The command grep (from "g/re/p")
finds occurrences of a string in one or more files. Here
it finds Maja's telephone number.
Pathnames and the
current directory
Files live in a large tree, the file hierarchy. Each
has a pathname
describing the path from the root of the tree (which is
called /) to the file. For example, such a full pathname
might be /home/aeb/tel. Always using full pathnames would
be inconvenient, and the name of a file in the current
directory may be abbreviated by only giving the last
component. That is why "/home/aeb/tel" can be abbreviated
to "tel" when the current directory is "/home/aeb".

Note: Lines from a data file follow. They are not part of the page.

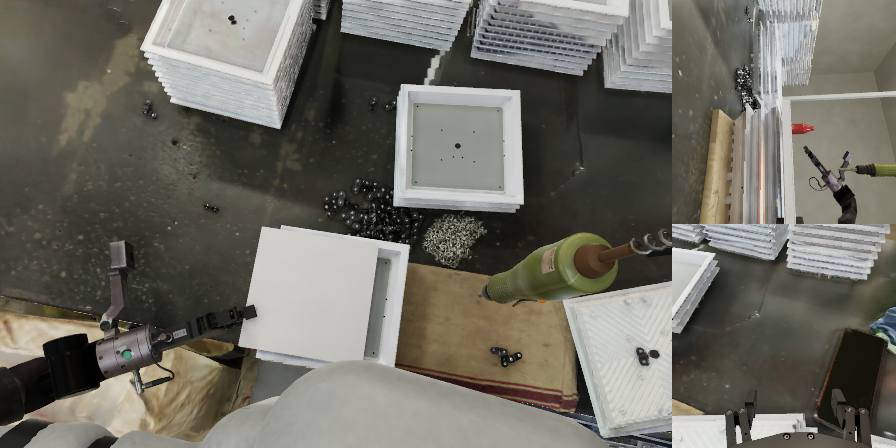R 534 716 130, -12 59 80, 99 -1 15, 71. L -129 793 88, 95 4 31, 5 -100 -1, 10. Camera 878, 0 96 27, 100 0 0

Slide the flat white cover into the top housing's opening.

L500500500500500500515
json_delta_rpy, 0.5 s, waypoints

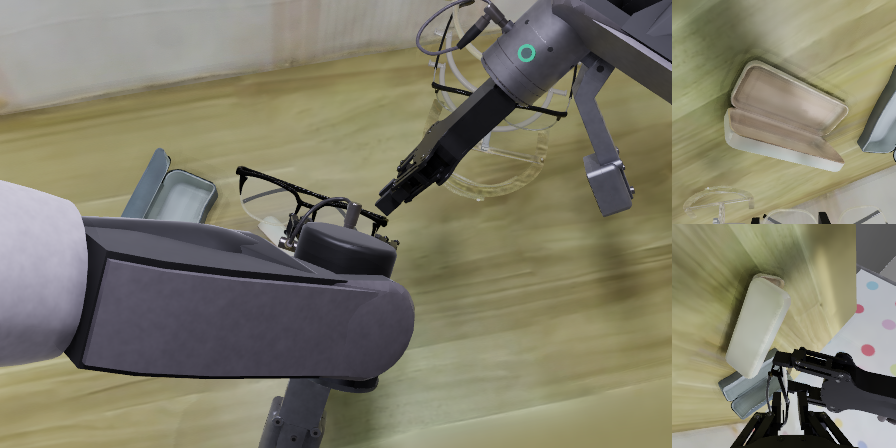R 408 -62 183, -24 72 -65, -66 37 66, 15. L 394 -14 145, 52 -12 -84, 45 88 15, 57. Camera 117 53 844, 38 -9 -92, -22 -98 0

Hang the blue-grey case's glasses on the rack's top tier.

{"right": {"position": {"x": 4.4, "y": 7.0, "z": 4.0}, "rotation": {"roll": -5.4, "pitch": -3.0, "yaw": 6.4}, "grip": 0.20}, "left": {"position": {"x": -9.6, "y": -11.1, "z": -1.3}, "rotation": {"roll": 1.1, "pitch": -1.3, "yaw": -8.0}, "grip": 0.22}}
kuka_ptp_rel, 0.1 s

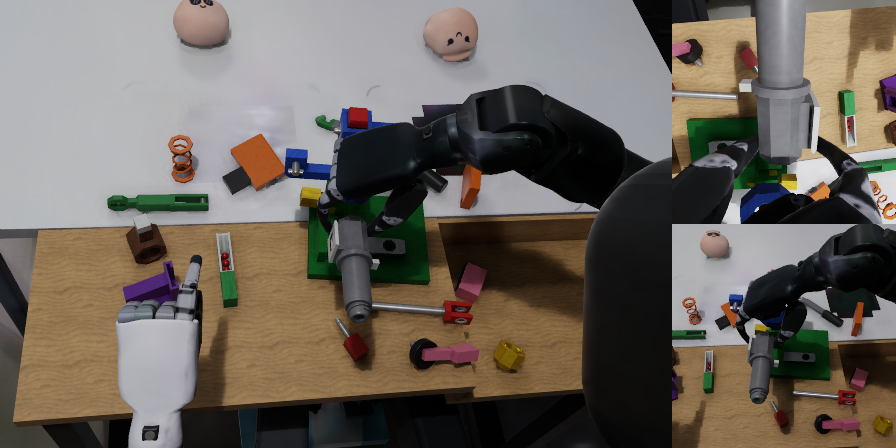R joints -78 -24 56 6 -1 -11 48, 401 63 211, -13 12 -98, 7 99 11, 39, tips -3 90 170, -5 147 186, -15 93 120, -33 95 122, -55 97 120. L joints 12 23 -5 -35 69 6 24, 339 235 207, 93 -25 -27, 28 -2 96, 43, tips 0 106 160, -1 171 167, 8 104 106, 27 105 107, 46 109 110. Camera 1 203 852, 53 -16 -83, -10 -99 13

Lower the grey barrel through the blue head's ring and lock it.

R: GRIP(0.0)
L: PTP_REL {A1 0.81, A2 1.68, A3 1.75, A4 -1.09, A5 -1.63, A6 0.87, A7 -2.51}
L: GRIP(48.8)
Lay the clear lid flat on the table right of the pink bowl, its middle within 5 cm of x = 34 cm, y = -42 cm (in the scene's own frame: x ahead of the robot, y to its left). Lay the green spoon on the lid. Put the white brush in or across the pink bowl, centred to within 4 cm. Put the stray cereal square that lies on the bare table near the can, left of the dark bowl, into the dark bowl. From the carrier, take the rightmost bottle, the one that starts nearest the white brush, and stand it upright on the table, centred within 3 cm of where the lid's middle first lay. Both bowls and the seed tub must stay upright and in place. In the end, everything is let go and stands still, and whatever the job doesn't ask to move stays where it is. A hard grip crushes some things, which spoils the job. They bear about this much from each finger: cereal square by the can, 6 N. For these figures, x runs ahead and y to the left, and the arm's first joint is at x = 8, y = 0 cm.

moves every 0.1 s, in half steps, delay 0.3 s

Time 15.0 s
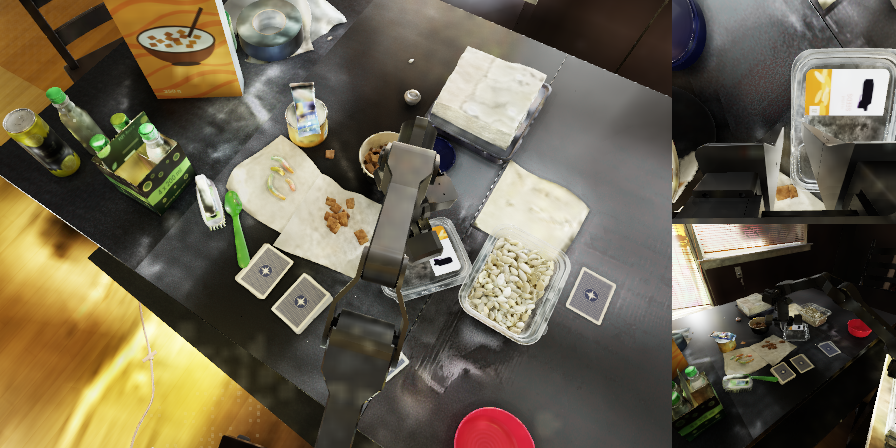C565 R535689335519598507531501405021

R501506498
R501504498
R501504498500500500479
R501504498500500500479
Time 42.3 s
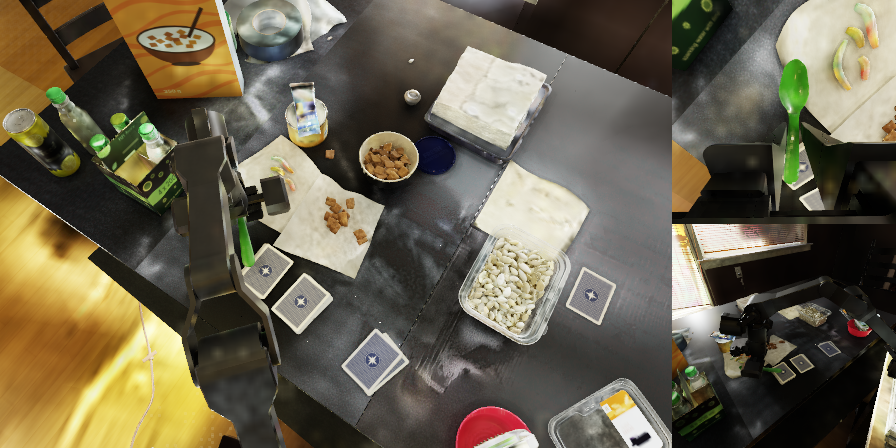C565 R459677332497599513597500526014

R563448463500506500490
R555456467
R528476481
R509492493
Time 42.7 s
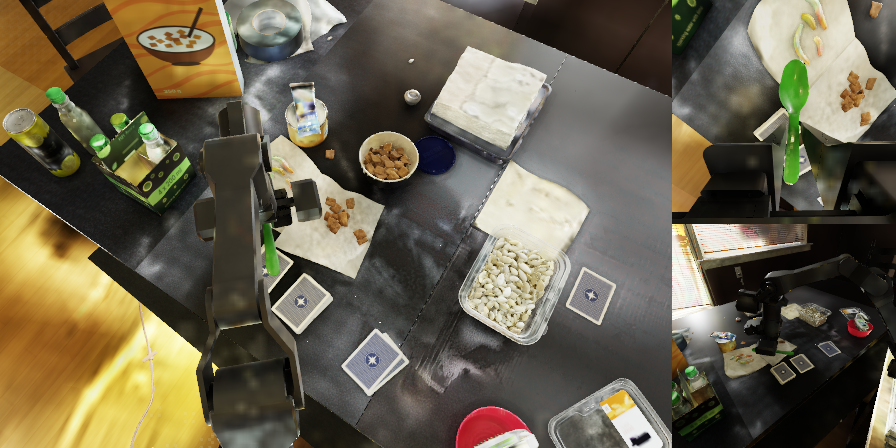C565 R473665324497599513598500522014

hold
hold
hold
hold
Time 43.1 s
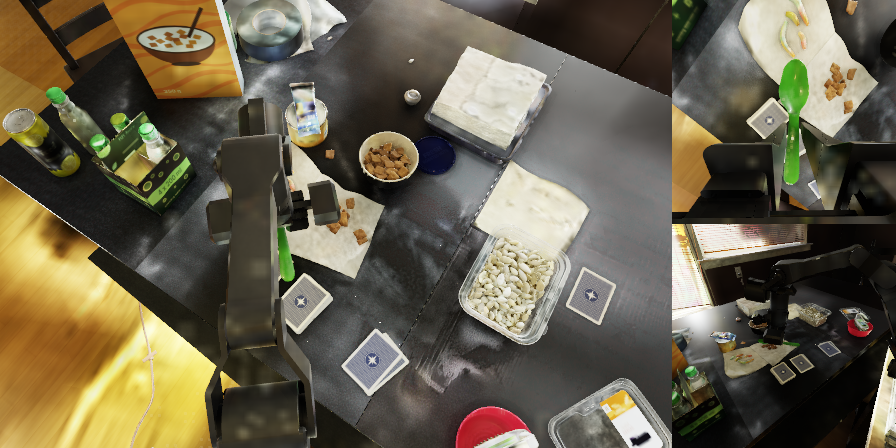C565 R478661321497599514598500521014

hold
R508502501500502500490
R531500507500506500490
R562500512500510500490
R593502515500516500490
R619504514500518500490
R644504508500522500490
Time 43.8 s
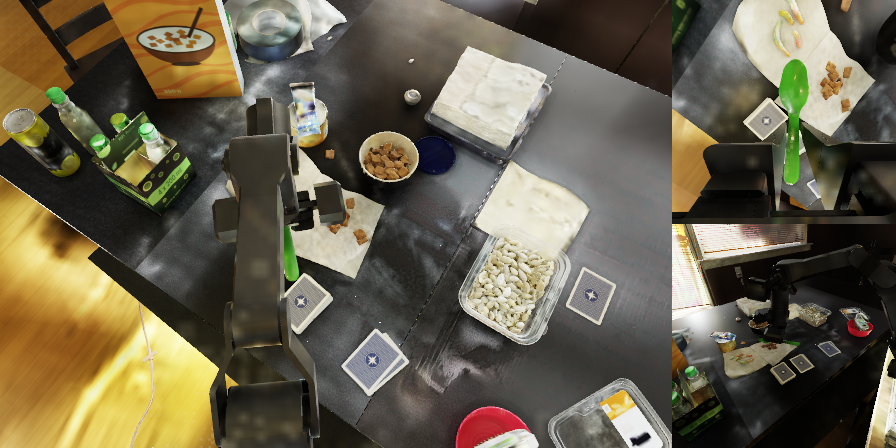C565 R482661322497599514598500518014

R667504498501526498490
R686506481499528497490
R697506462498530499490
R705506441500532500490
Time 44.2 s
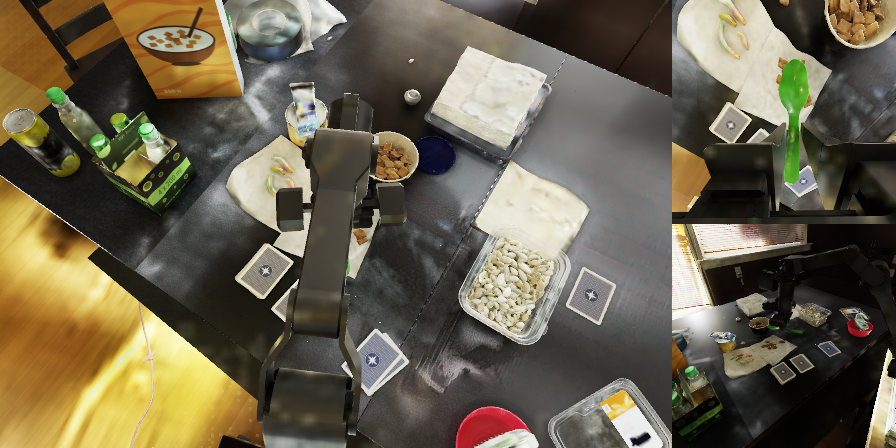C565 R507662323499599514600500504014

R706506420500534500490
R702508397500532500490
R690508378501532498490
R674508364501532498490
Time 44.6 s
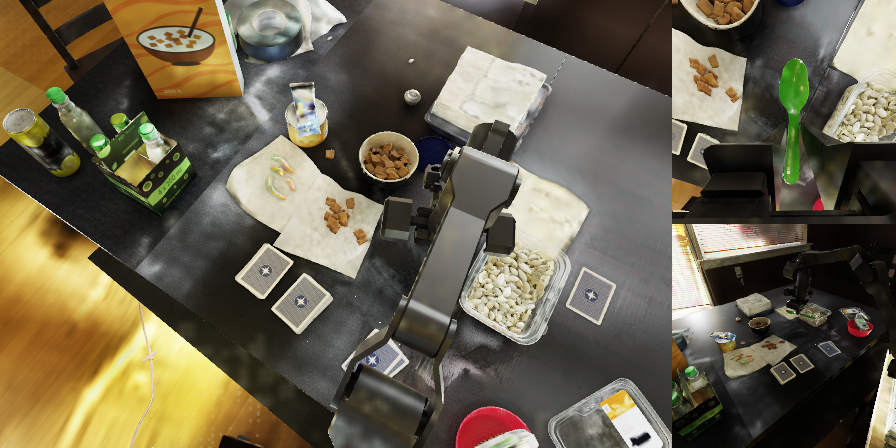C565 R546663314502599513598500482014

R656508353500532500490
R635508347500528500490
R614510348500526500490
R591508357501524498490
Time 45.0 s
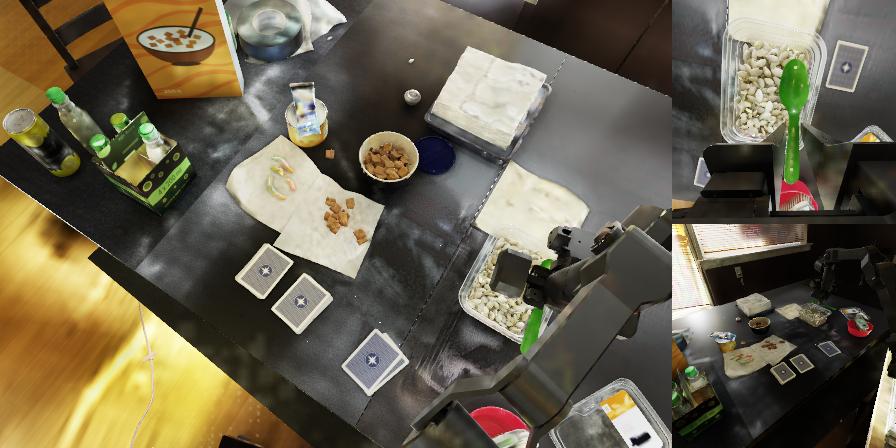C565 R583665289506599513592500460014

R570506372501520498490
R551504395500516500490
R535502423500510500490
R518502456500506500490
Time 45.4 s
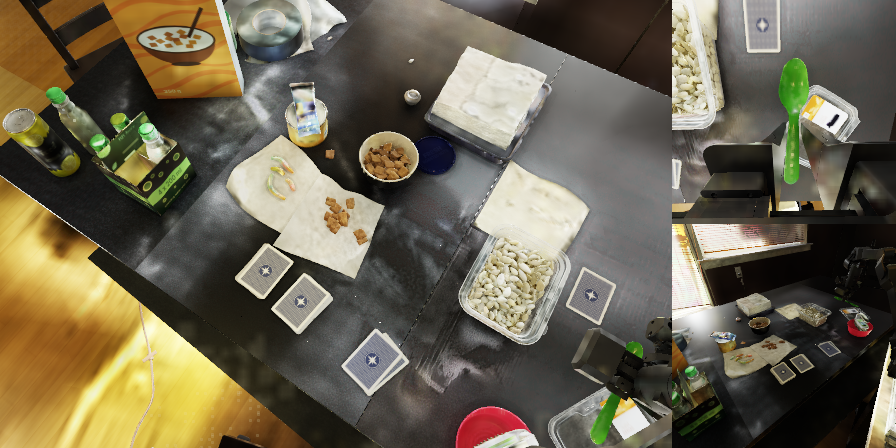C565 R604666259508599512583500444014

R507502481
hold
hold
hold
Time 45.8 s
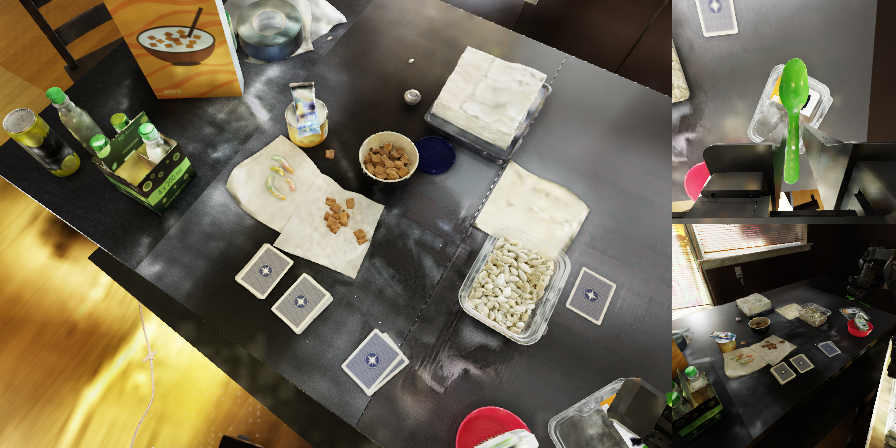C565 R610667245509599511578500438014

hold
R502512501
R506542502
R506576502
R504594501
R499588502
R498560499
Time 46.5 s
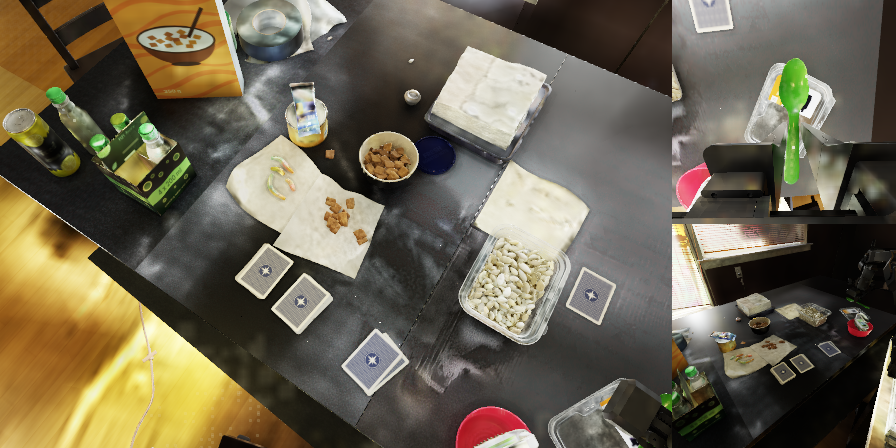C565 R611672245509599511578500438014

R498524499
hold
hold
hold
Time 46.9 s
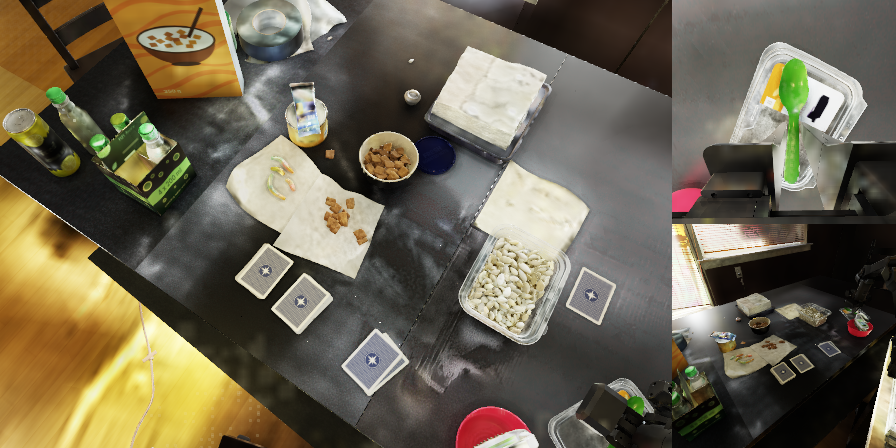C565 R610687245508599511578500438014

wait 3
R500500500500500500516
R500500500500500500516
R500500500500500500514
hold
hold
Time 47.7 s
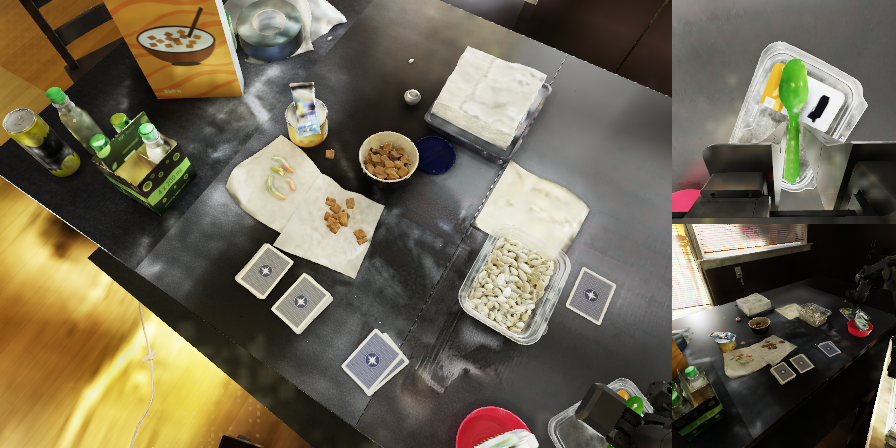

The command pwd prints the current
directory.
The command cd changes the current
directory. Try "cd /" and "pwd" and "cd" and "pwd".
The command mkdir makes a new
directory.
The command rmdir removes a directory if it
is empty, and complains otherwise.
The command find (with a rather
baroque syntax) will find files with given name or other
properties. For example, "find . −name tel" would
find the file "tel" starting in the present directory
(which is called "."). And "find / −name tel" would
do the same, but starting at the root of the tree. Large
searches on a multi-GB disk will be time-consuming, and
it may be better to use locate(1).
The command mount will
attach the filesystem found on some disk (or floppy, or
CDROM or so) to the big filesystem hierarchy. And
umount detaches it again.
The command df will tell you how much of
your disk is still free.
On a Unix system many user and system processes run
simultaneously. The one you are talking to runs in the
foreground, the
others in the background. The command
ps will show
you which processes are active and what numbers these
processes have. The command kill allows you to get rid of
them. Without option this is a friendly request: please
go away. And "kill −9" followed by the number of
the process is an immediate kill. Foreground processes
can often be killed by typing Control-C.
There are thousands of commands, each with many
options. Traditionally commands are documented on
man pages, (like
this one), so that the command "man kill" will document
the use of the command "kill" (and "man man" document the
command "man"). The program man sends the text
through some pager, usually less. Hit the space bar
to get the next page, hit q to quit.
In documentation it is customary to refer to man pages
by giving the name and section number, as in man(1). Man pages are
terse, and allow you to find quickly some forgotten
detail. For newcomers an introductory text with more
examples and explanations is useful.
A lot of GNU/FSF software is provided with info files.
Type "info info" for an introduction on the use of the
program "info".
Special topics are often treated in HOWTOs. Look in
/usr/share/doc/howto/en and
use a browser if you find HTML files there.